What are some similarities between SVMs and Neural Networks?

  • Parametric: SVM and neural networks are both parametric but for different reasons.
    • For SVM the typical parameters are; soft-margin parameter (C), parameter of the kernel function (gamma).
    • Neural networks also have parameters but it is a lot more than SVM. Some NN parameters are the number of layers and their size, number of training epochs, and the learning rate.
  • Embedding Non-Linearity: Both the methods can embed non-linear functions. In SVM, the non-linearity is the kernel function. In NN, the non-linearity is the activation function.

  • Comparable Accuracy:
    • If both SVM and Neural Networks are trained in the same dataset, given the same training time, and the same computation power they have comparable accuracy.
    • If neural networks are given as much computation power and training time as possible then it outperforms SVMs.

What is epoch?

  • Epoch is the number of times the training data is passed through the network and it consist of following steps:

  • Initialize the weights of the network.

    • Forward Propagation.
    • Backward Propagation.
    • Update the weights.

Why we use activation function in neural network?

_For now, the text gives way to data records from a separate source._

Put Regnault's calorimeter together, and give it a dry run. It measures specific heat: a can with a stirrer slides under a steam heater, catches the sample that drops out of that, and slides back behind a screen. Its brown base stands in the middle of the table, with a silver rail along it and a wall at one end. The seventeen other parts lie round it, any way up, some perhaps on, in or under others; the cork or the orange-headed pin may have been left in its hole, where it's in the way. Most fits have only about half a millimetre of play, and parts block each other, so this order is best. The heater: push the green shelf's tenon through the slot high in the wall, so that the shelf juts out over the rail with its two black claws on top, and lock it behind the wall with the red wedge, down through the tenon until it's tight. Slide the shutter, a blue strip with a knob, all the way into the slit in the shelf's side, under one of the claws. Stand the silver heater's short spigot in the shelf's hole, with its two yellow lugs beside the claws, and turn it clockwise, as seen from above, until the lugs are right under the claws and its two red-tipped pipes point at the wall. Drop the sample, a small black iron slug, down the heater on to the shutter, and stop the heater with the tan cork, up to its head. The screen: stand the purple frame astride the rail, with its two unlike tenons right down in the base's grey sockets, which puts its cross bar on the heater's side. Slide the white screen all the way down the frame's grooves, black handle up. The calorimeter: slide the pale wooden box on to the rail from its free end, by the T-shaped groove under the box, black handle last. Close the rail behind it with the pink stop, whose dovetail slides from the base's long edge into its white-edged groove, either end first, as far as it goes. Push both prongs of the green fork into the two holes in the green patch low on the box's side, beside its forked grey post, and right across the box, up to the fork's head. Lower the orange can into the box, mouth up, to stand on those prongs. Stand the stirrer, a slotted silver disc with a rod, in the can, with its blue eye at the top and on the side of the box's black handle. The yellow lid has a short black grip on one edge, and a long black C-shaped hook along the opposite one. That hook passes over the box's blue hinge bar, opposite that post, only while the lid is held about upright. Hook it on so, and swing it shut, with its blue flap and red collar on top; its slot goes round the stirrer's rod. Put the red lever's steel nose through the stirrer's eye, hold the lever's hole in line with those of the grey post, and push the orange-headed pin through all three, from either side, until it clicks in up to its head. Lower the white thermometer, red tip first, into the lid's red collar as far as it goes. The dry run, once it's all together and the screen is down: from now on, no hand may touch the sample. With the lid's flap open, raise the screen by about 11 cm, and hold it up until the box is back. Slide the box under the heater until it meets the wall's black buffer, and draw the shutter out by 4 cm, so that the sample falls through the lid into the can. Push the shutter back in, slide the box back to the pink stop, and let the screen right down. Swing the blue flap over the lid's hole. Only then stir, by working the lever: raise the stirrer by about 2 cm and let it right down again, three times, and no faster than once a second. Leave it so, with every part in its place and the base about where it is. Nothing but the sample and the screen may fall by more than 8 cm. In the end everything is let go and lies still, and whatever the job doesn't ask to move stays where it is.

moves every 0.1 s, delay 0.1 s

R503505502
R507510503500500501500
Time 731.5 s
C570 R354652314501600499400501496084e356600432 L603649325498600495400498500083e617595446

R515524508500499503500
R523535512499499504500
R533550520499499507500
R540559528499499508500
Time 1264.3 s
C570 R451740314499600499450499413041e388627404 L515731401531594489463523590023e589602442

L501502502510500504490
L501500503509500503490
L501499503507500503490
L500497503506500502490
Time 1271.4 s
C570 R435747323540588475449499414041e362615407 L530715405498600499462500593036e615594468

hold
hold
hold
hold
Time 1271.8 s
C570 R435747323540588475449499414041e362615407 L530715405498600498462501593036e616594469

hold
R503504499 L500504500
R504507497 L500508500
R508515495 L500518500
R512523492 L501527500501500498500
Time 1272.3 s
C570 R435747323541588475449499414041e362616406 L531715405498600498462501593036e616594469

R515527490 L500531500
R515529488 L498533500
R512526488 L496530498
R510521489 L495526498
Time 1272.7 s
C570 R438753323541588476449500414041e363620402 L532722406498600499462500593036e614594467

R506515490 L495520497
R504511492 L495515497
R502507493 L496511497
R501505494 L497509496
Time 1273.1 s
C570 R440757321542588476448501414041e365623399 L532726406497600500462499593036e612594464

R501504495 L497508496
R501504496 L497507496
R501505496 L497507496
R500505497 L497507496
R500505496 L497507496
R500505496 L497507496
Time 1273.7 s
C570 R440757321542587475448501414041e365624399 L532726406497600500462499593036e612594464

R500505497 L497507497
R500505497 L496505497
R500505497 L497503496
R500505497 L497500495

  • It is used to bring following properties:
    • Non Linearity
      • Change of the input is not proportional to the change of the output
    • Differentiability
      • A differentiable function of one real variable is one whose derivative occurs at each point in its domain.
      • The gradient of loss function is calculated during backpropagation using gradient decent method so activation function must be differentiable with respect to its input.
    • Continous
      • Continous variation of the argument causes the continous variation of the function value. This means there is not abrupt changes in value
    • Bounded
      • Bounded function are limited by some form of boundary condition. A bounded function ranges has both lower and upper limit.
      • This is relevant for neural networks because the activation function is responsible for keeping the output values within a certain range, otherwise, the values may exceed reasonable values
    • Zero-centering
      • When a function range contains both positive and negative value then it is called as zero centered.
      • If a function is not zero-centered, as the sigmoid function, the output of a layer is always shifted to either positive or negative values. As a result, the weight matrix requires more updates to be adequately trained, increasing the number of epochs needed to train the network. This is why the zero-centered property is useful, even if it isn’t required.